Self-diffusion in amorphous silicon: An experimental and theoretical study

Amorphous silicon (a-Si) is a widely used material, especially for solar cells and thin-film-transistors. Measuring the self-diffusion coefficient of a-Si is experimentally demanding since recrystallization during diffusion annealing must be suppressed. We used Si on insulator (SOI) structures to stabilize the amorphous state during annealing. Isotopically enriched Si multilayers with a thickness per layer of about 10 nm were grown by means of molecular beam epitaxy on top of SOI wafers. Subsequently the whole top crystalline Si layer was amorphized by means of Si ion implantation.

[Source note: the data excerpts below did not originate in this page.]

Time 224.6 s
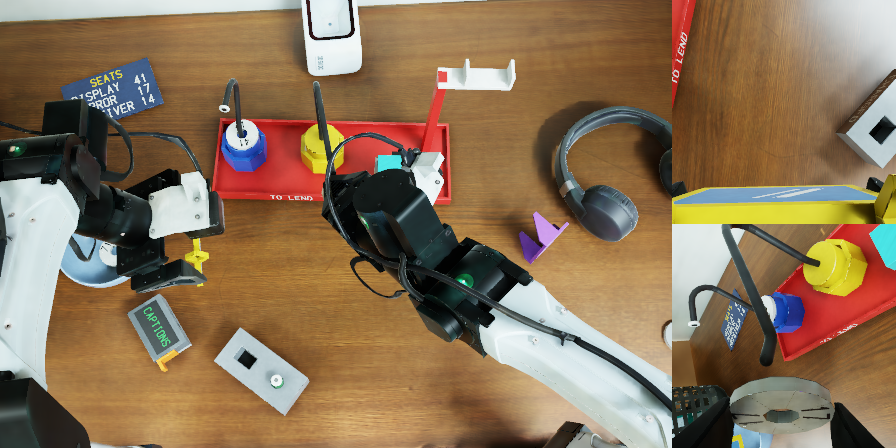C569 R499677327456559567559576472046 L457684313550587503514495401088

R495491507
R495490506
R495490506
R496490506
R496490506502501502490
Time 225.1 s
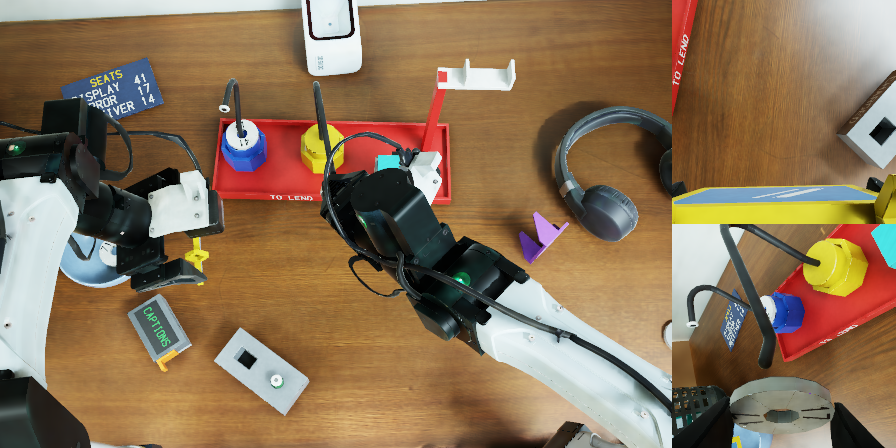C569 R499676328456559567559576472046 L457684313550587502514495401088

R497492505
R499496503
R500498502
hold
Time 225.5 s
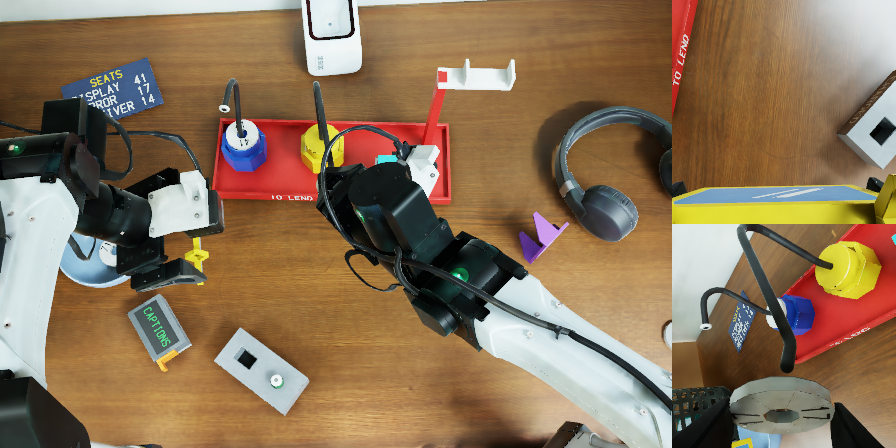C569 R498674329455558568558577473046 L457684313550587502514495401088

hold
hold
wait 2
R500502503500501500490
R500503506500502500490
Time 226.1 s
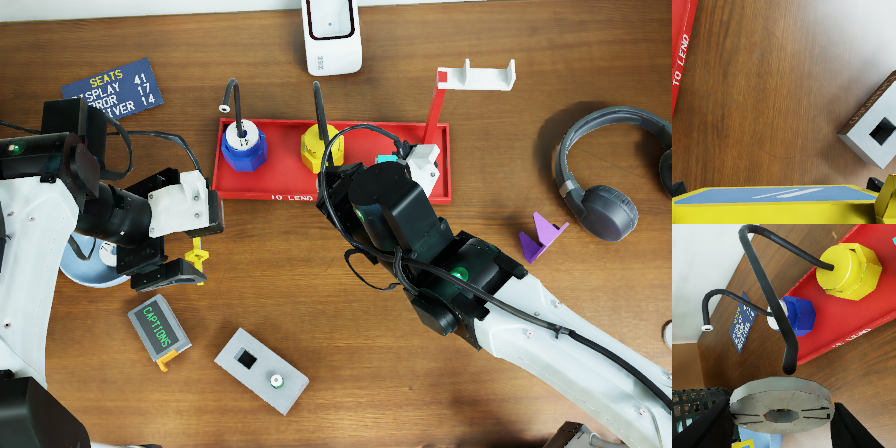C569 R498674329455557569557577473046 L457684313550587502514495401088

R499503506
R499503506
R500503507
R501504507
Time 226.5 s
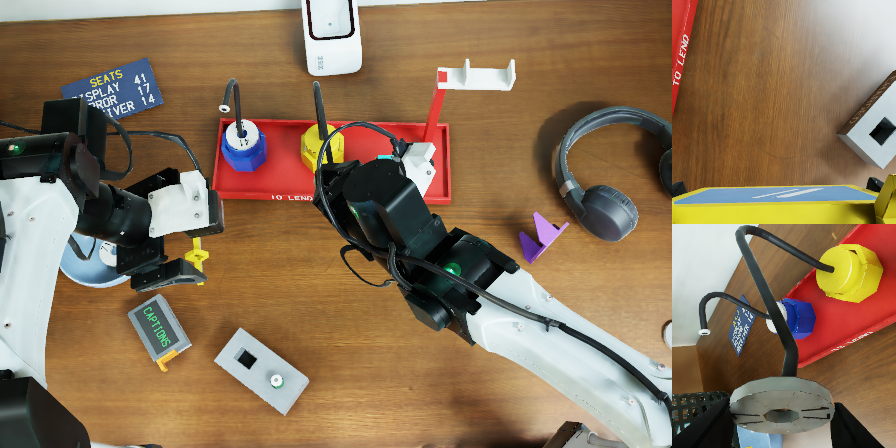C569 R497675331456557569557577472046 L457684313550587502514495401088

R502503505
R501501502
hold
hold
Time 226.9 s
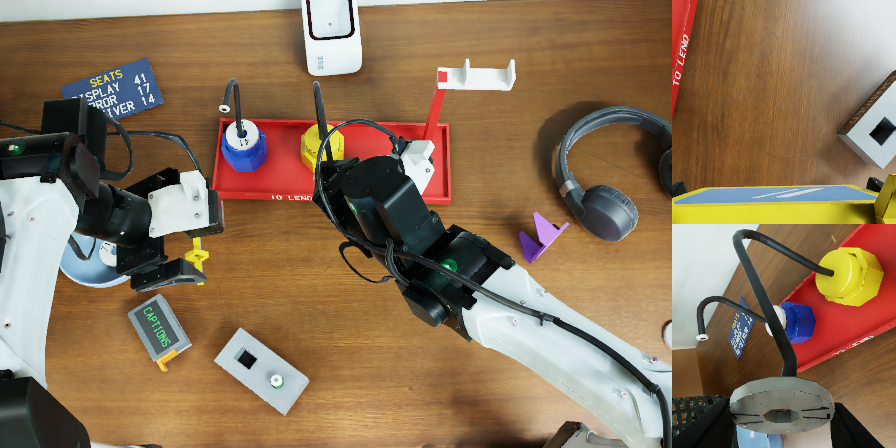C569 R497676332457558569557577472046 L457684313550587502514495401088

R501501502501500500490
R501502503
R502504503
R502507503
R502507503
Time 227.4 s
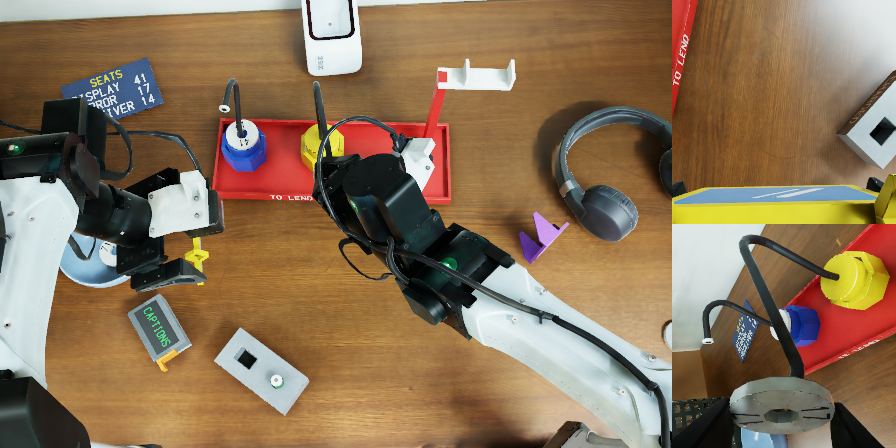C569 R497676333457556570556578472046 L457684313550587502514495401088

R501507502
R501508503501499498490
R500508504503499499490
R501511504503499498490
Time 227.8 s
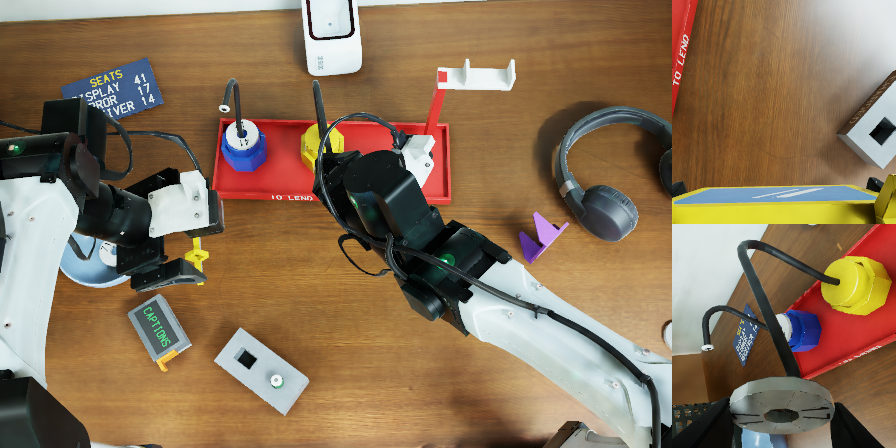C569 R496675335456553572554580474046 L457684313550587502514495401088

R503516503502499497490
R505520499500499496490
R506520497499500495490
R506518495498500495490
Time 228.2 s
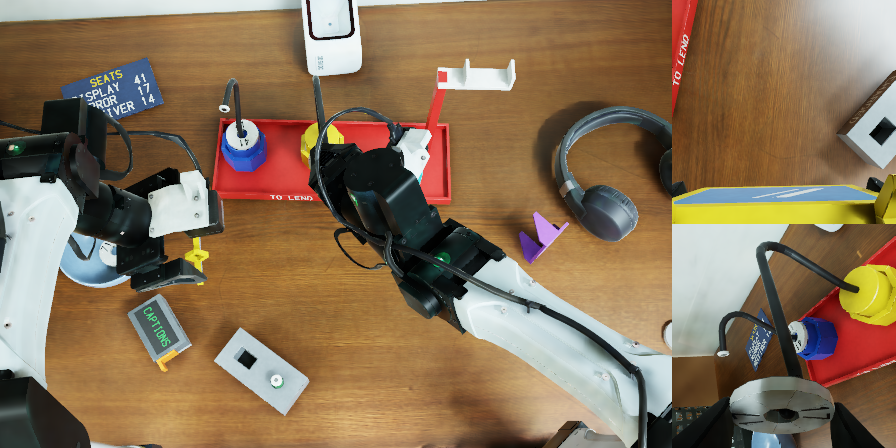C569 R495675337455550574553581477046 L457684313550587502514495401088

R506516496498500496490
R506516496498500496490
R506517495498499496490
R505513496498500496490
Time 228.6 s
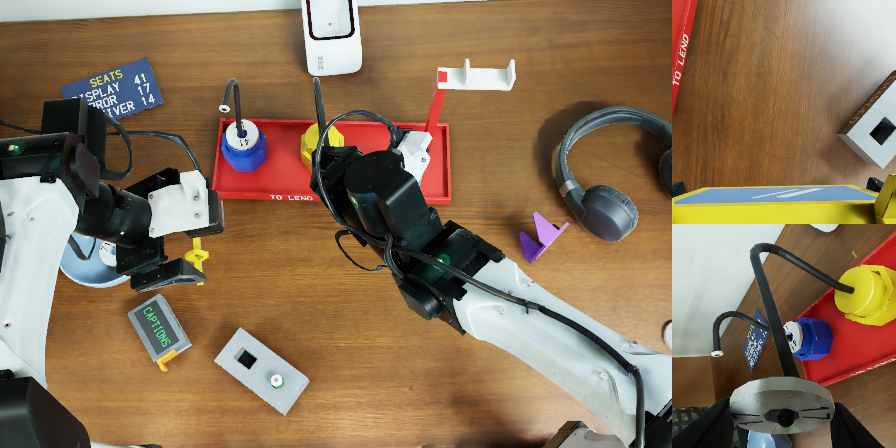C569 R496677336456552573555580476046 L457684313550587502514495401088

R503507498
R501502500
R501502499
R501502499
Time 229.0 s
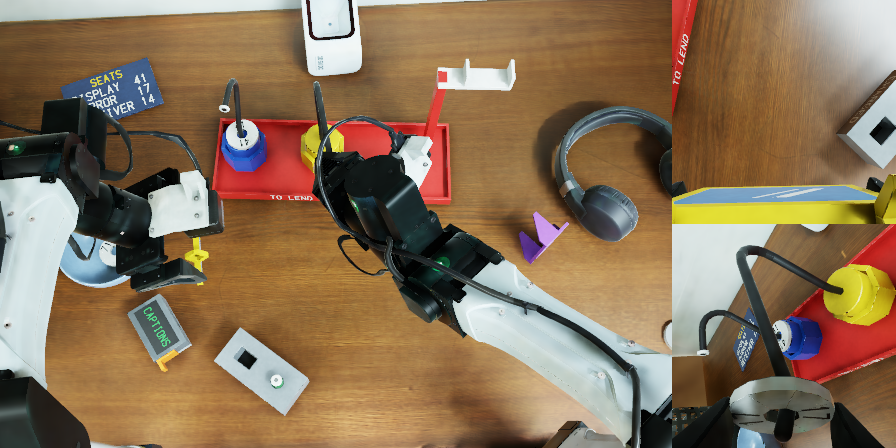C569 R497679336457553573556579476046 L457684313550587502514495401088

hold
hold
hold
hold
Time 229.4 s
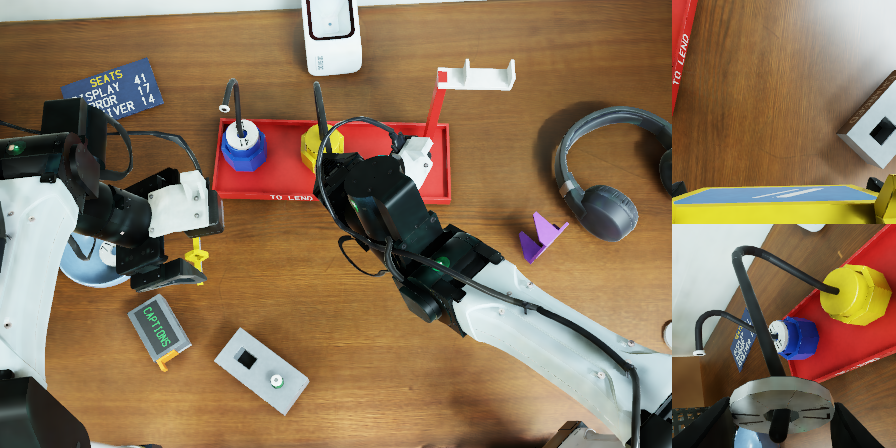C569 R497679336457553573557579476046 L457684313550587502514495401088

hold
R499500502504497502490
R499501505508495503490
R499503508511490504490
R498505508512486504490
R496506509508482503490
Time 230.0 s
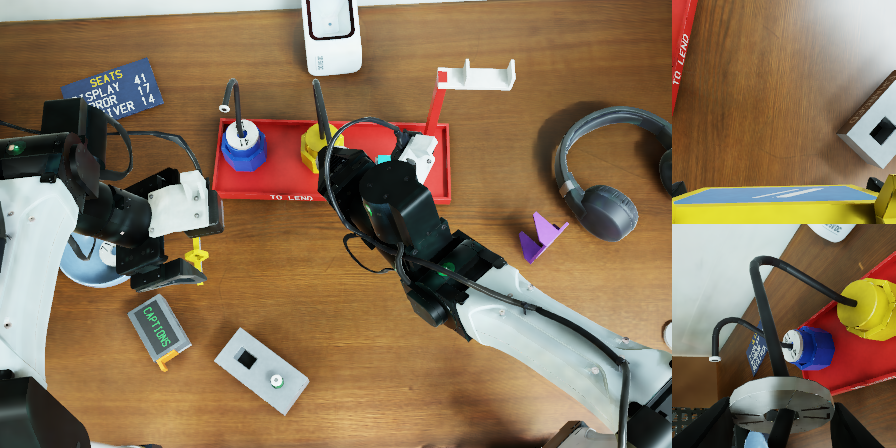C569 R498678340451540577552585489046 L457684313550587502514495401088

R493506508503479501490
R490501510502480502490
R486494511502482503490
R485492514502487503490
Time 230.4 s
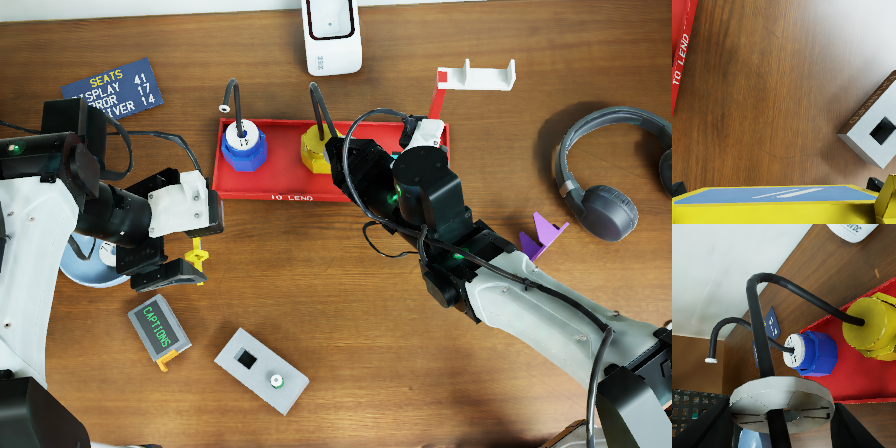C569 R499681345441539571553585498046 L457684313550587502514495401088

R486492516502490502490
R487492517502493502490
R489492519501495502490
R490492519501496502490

Before and after annealing the distribution of the Si isotopes within the isotope structure was measured with SIMS. The observed broadening suggests a significantly higher self-diffusion in the amorphous compared to the crystalline state. Molecular dynamics simulations are employed to gain information about the mechanism of self-diffusion. We used an adjusted Stillinger-Weber potential, as the original Stillinger-Weber parametrization for Si overestimates the mobility of the matrix atoms. The parameters were chosen to simulate the experimentally observed diffusion in a-Si. The coordination numbers and radial-distribution-function were analyzed to confirm the assumption of bond switching as the dominant mechanism of self-diffusion.